In the early 1900s, crime rates began to drastically fall in the U.S. Experts from various fields cited a number of explanations for this observation. The authors discuss eight of these hypotheses and concluded that the number-one cause for the drop in crime was never mentioned in newspapers at all.

The strong economy, which was a highly cited cause, had not been proven to be correlated with a crime drop at all. Other popular theories for the decline included new policing strategies, capital punishment, and new gun-control laws. But the authors showed that all these had little effect — the policies were put in place in big cities like New York well after the crime had begun to fall, executions were rare, & despite new gun control laws, there was a thriving black market.

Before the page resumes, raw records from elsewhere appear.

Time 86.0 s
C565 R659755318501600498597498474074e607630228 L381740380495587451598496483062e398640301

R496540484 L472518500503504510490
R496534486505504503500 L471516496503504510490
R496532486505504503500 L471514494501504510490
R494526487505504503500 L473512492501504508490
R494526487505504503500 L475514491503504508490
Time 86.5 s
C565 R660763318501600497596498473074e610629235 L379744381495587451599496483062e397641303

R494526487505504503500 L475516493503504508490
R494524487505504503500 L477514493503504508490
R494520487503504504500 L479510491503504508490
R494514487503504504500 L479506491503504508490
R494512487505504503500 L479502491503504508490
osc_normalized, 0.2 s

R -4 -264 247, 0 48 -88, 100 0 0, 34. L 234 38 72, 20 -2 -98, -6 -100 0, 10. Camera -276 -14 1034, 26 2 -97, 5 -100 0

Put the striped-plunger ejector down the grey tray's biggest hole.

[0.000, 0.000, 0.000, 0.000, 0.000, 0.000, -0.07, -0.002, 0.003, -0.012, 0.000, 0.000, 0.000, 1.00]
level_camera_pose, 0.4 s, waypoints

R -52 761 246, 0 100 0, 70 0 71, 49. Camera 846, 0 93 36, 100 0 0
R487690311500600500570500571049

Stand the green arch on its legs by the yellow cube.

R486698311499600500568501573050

The author argues that the main reason for the decline in crime rates was a decision taken on January 22, 1973 — legalize abortions across the entire country. As a result, after 1973, many women, unmarried or in their teens, living in impoverished communities had abortions where they would otherwise have had unwanted children. Had these children been born, they would have been 50 per cent more likely to live in poverty and thus extremely likely to have a criminal future.

This hypothesis also had data to back the claims — states with higher abortion rates had higher drops in crime, and states that legalized abortion earlier saw crime start to drop before other states. The effect didn’t become clear until the mid-90s, because the post-legalised abortion generation entered its twenties only by then.

The primary takeaway from this chapter is that large effects sometimes have distant, unexpected causes. No one cited the effect of abortions as a reason because it happened 20 years ago. The other takeaway is that correlation does not always prove causation — further analysis of the data through isolation of the variables in question is necessary in order to prove causation.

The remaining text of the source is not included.